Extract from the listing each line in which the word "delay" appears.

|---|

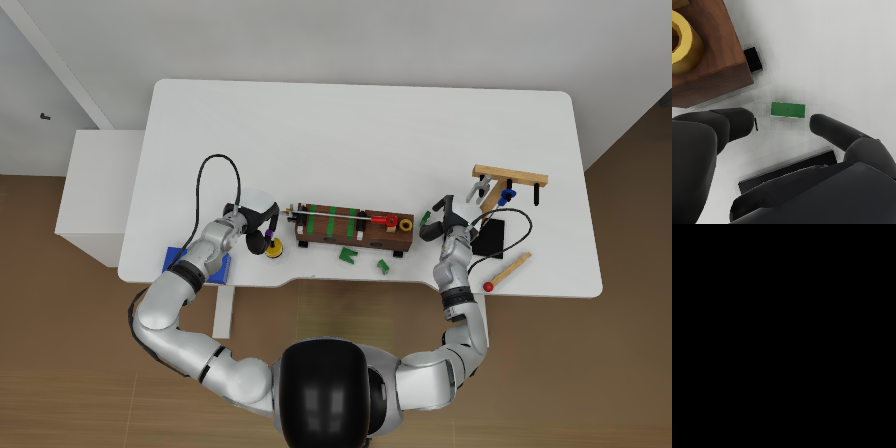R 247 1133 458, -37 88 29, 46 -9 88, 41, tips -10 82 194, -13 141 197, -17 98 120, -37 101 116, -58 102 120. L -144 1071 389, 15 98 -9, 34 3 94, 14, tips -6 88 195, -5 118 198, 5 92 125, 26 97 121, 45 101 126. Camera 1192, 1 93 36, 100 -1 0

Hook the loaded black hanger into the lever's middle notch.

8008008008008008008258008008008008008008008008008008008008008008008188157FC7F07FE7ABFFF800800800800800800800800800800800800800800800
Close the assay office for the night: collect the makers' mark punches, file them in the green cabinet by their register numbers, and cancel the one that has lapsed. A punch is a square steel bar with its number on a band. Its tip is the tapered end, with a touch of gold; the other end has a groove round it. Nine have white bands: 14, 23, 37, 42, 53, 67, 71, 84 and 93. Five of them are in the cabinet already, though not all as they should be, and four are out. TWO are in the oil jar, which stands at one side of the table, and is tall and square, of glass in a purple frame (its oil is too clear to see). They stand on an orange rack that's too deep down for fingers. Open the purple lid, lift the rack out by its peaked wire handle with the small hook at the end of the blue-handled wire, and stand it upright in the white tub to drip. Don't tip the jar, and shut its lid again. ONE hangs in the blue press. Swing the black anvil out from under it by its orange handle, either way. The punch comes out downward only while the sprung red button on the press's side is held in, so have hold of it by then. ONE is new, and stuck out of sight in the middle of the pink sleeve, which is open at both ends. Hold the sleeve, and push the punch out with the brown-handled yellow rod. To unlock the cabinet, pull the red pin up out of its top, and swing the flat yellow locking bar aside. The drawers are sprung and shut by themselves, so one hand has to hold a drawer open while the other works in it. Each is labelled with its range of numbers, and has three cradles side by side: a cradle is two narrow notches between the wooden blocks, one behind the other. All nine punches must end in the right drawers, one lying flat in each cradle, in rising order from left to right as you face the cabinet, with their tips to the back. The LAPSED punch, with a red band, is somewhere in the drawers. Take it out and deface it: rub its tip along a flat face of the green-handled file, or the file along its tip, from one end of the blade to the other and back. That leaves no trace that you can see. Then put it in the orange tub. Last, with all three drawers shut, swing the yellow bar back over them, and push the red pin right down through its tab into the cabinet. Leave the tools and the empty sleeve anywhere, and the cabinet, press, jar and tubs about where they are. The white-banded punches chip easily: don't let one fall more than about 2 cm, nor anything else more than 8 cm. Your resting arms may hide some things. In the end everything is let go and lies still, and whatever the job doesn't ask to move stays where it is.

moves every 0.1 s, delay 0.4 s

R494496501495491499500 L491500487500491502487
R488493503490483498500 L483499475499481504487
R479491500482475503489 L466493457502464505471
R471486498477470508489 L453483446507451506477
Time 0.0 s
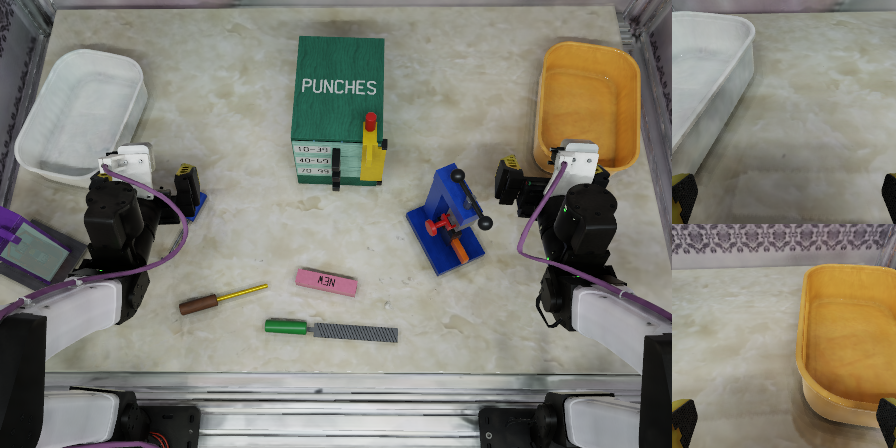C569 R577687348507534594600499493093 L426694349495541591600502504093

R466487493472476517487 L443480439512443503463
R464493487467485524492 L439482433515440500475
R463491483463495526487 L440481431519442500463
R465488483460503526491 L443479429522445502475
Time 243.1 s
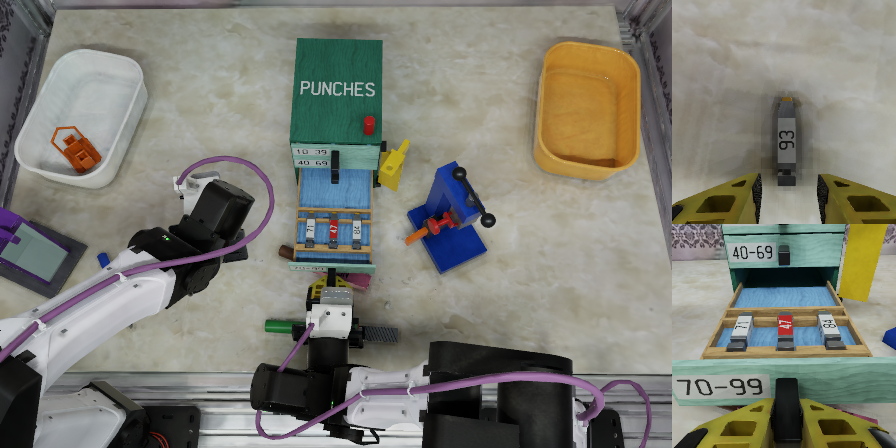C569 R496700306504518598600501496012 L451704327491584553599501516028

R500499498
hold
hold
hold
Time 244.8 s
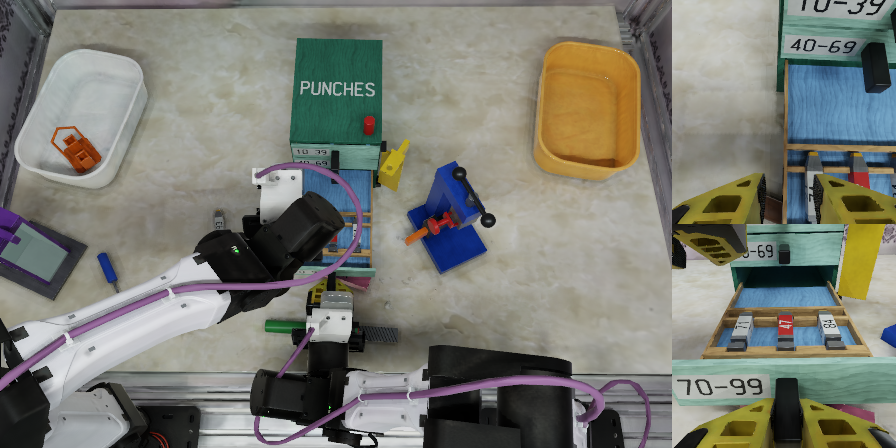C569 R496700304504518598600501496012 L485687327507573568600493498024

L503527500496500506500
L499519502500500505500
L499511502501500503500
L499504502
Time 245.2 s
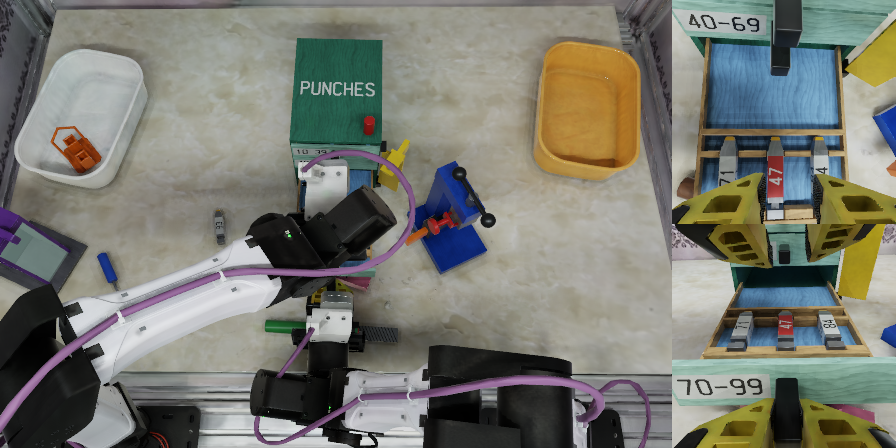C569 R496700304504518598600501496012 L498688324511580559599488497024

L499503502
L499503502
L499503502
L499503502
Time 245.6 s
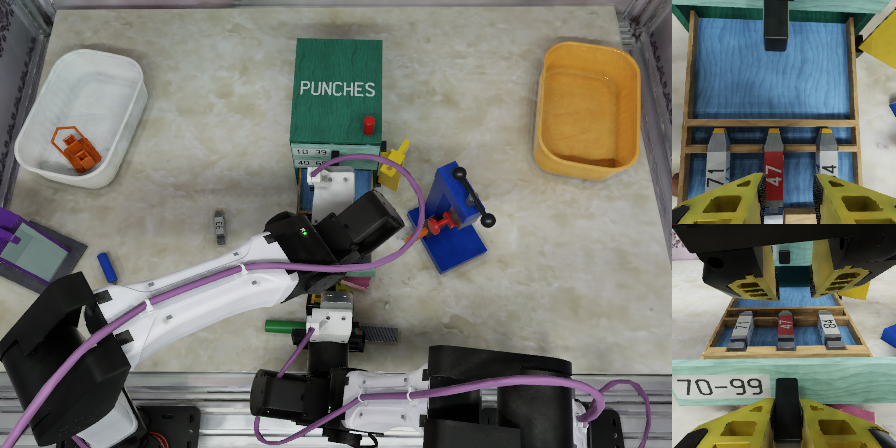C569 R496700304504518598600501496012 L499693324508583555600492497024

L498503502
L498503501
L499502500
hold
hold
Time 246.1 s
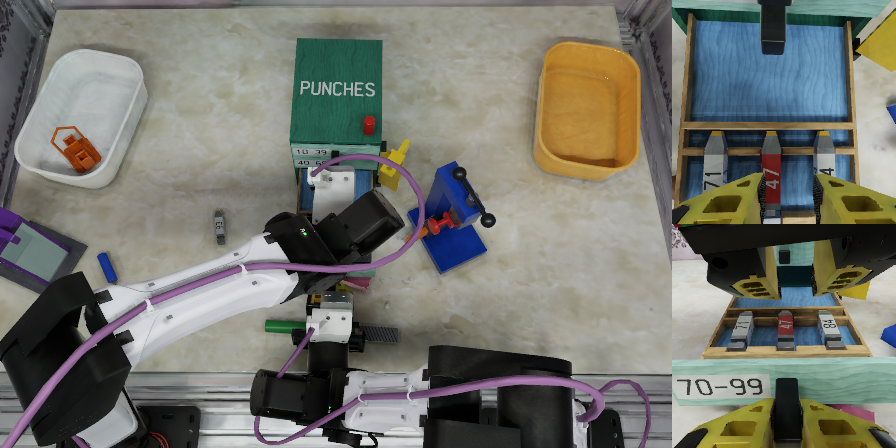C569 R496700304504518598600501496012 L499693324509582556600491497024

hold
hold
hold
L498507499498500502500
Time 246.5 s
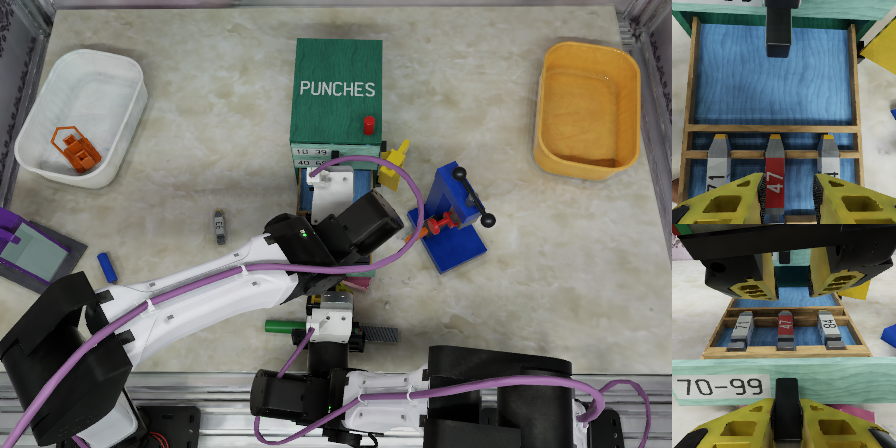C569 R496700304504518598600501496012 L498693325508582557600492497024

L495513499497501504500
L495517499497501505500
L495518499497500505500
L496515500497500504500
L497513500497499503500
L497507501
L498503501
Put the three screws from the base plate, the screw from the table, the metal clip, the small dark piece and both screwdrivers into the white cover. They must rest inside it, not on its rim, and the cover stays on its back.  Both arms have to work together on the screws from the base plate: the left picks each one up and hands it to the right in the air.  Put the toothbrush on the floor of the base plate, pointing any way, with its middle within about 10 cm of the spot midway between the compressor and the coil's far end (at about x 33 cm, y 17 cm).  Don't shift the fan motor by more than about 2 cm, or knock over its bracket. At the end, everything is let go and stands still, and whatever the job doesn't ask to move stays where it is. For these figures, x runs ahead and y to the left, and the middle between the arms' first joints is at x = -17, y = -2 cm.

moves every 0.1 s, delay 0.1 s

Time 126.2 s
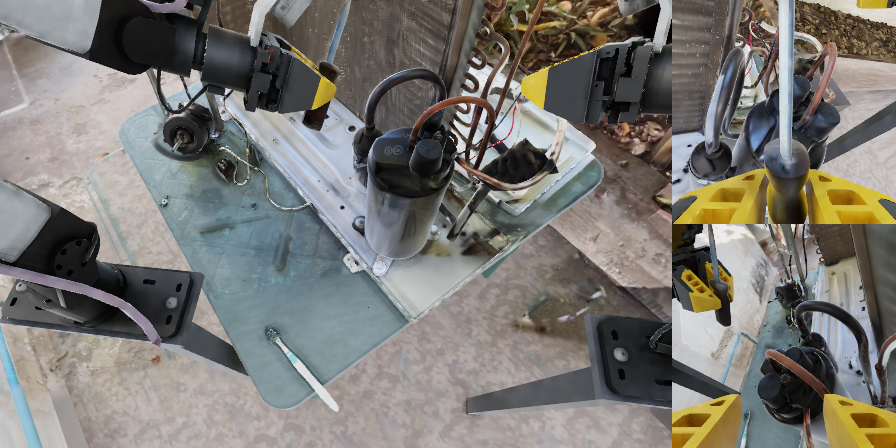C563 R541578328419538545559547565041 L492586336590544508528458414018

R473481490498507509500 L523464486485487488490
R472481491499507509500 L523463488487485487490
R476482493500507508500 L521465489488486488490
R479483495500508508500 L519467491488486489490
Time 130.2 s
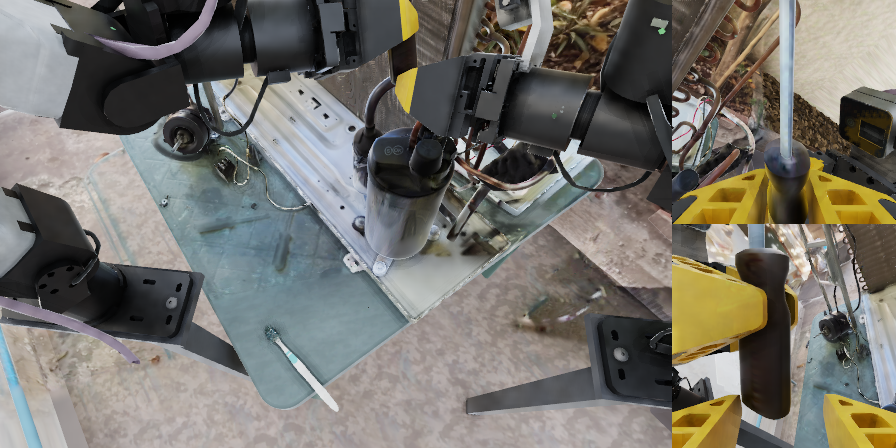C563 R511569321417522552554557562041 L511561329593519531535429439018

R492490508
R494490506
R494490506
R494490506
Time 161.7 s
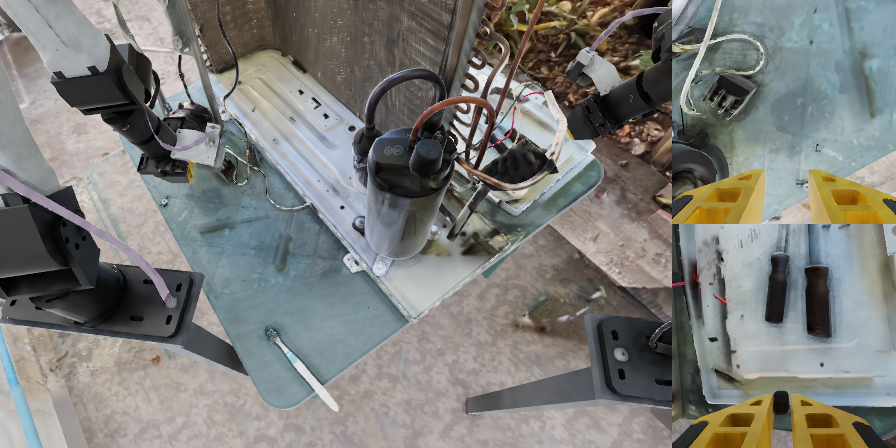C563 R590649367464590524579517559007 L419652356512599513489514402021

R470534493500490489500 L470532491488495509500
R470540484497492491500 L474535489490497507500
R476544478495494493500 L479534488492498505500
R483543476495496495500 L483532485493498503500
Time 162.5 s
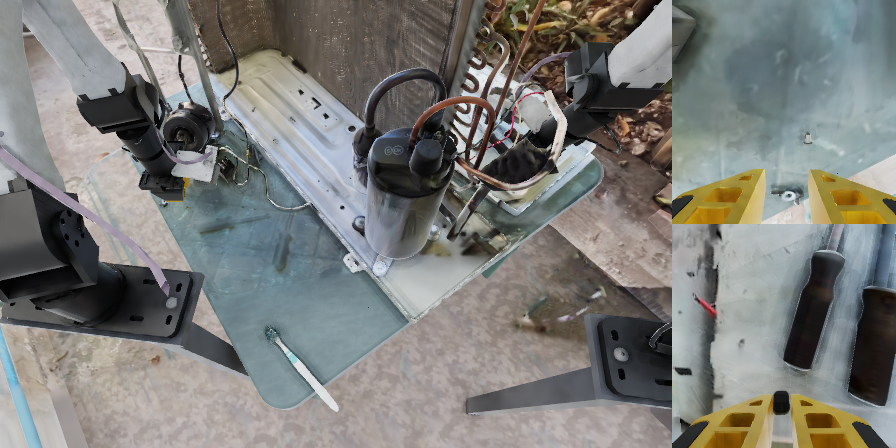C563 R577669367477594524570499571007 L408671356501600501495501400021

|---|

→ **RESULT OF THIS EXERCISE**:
moves every 0.1 s, delay 0.4 s
moves every 0.1 s, delay 0.1 s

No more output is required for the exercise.